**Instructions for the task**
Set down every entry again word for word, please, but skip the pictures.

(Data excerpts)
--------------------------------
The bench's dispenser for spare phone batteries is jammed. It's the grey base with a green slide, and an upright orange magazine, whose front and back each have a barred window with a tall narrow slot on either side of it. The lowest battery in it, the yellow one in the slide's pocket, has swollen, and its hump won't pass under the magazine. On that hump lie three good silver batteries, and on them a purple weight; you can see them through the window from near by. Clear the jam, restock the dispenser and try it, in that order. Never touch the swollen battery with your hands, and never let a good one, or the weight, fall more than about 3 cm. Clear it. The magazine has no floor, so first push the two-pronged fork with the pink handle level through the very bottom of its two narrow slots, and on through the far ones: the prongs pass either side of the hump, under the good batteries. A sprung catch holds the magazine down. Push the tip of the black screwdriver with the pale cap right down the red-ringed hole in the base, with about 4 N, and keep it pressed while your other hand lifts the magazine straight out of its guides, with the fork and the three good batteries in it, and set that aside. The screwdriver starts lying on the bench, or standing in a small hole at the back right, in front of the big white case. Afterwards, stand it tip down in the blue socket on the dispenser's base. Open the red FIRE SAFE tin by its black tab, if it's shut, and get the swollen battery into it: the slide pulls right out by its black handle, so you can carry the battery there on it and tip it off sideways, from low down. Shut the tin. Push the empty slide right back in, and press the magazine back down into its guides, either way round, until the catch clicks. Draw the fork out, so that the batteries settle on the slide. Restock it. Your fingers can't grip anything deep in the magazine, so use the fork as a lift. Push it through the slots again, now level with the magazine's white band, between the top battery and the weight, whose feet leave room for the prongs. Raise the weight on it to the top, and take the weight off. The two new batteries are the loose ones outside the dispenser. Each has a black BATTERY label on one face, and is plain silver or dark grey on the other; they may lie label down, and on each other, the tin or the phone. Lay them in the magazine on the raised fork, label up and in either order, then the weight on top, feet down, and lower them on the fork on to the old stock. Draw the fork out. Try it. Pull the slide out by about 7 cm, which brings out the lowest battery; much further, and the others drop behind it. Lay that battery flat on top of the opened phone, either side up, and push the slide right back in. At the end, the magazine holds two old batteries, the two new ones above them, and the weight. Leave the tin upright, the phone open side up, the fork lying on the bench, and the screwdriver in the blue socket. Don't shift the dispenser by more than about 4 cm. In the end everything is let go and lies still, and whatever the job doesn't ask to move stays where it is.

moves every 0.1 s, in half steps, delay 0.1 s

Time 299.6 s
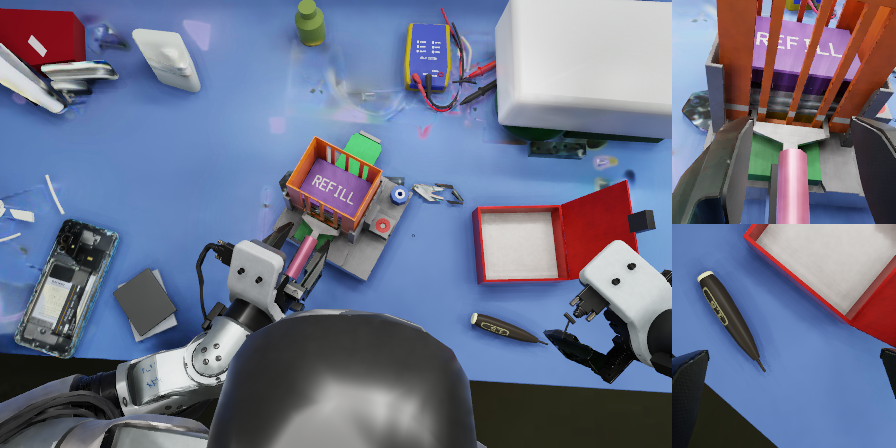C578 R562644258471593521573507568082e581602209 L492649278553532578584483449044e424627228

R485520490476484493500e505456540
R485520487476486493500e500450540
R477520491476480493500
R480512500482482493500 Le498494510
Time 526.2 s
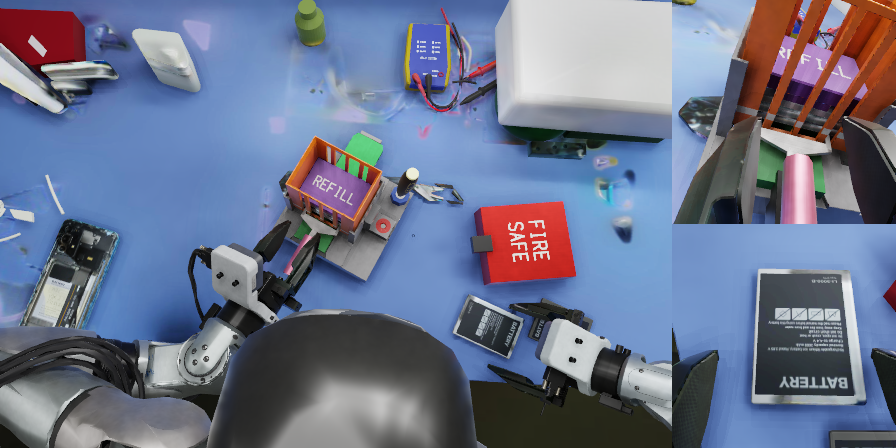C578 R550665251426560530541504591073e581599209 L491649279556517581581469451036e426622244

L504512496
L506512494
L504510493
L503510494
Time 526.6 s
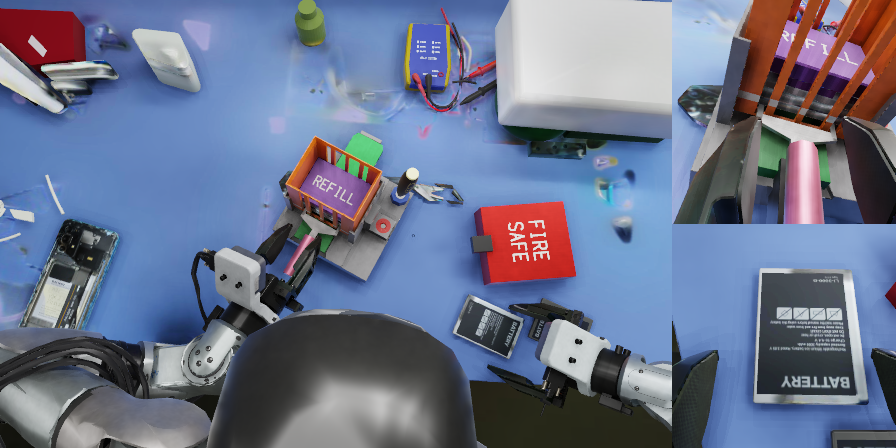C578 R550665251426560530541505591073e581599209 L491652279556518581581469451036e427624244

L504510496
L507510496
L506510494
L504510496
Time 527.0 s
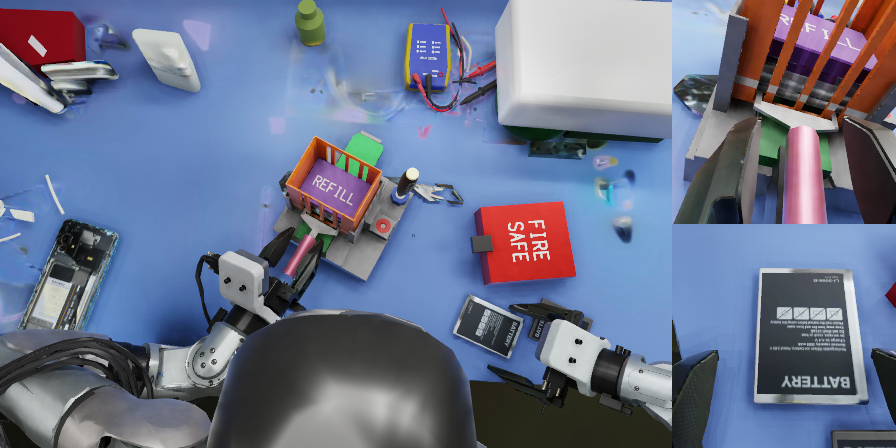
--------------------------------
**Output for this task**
The bench's dispenser for spare phone batteries is jammed. It's the grey base with a green slide, and an upright orange magazine, whose front and back each have a barred window with a tall narrow slot on either side of it. The lowest battery in it, the yellow one in the slide's pocket, has swollen, and its hump won't pass under the magazine. On that hump lie three good silver batteries, and on them a purple weight; you can see them through the window from near by. Clear the jam, restock the dispenser and try it, in that order. Never touch the swollen battery with your hands, and never let a good one, or the weight, fall more than about 3 cm. Clear it. The magazine has no floor, so first push the two-pronged fork with the pink handle level through the very bottom of its two narrow slots, and on through the far ones: the prongs pass either side of the hump, under the good batteries. A sprung catch holds the magazine down. Push the tip of the black screwdriver with the pale cap right down the red-ringed hole in the base, with about 4 N, and keep it pressed while your other hand lifts the magazine straight out of its guides, with the fork and the three good batteries in it, and set that aside. The screwdriver starts lying on the bench, or standing in a small hole at the back right, in front of the big white case. Afterwards, stand it tip down in the blue socket on the dispenser's base. Open the red FIRE SAFE tin by its black tab, if it's shut, and get the swollen battery into it: the slide pulls right out by its black handle, so you can carry the battery there on it and tip it off sideways, from low down. Shut the tin. Push the empty slide right back in, and press the magazine back down into its guides, either way round, until the catch clicks. Draw the fork out, so that the batteries settle on the slide. Restock it. Your fingers can't grip anything deep in the magazine, so use the fork as a lift. Push it through the slots again, now level with the magazine's white band, between the top battery and the weight, whose feet leave room for the prongs. Raise the weight on it to the top, and take the weight off. The two new batteries are the loose ones outside the dispenser. Each has a black BATTERY label on one face, and is plain silver or dark grey on the other; they may lie label down, and on each other, the tin or the phone. Lay them in the magazine on the raised fork, label up and in either order, then the weight on top, feet down, and lower them on the fork on to the old stock. Draw the fork out. Try it. Pull the slide out by about 7 cm, which brings out the lowest battery; much further, and the others drop behind it. Lay that battery flat on top of the opened phone, either side up, and push the slide right back in. At the end, the magazine holds two old batteries, the two new ones above them, and the weight. Leave the tin upright, the phone open side up, the fork lying on the bench, and the screwdriver in the blue socket. Don't shift the dispenser by more than about 4 cm. In the end everything is let go and lies still, and whatever the job doesn't ask to move stays where it is.

moves every 0.1 s, in half steps, delay 0.1 s

Time 299.6 s
C578 R562644258471593521573507568082e581602209 L492649278553532578584483449044e424627228

R485520490476484493500e505456540
R485520487476486493500e500450540
R477520491476480493500
R480512500482482493500 Le498494510
Time 526.2 s
C578 R550665251426560530541504591073e581599209 L491649279556517581581469451036e426622244

L504512496
L506512494
L504510493
L503510494
Time 526.6 s
C578 R550665251426560530541505591073e581599209 L491652279556518581581469451036e427624244

L504510496
L507510496
L506510494
L504510496
Time 527.0 s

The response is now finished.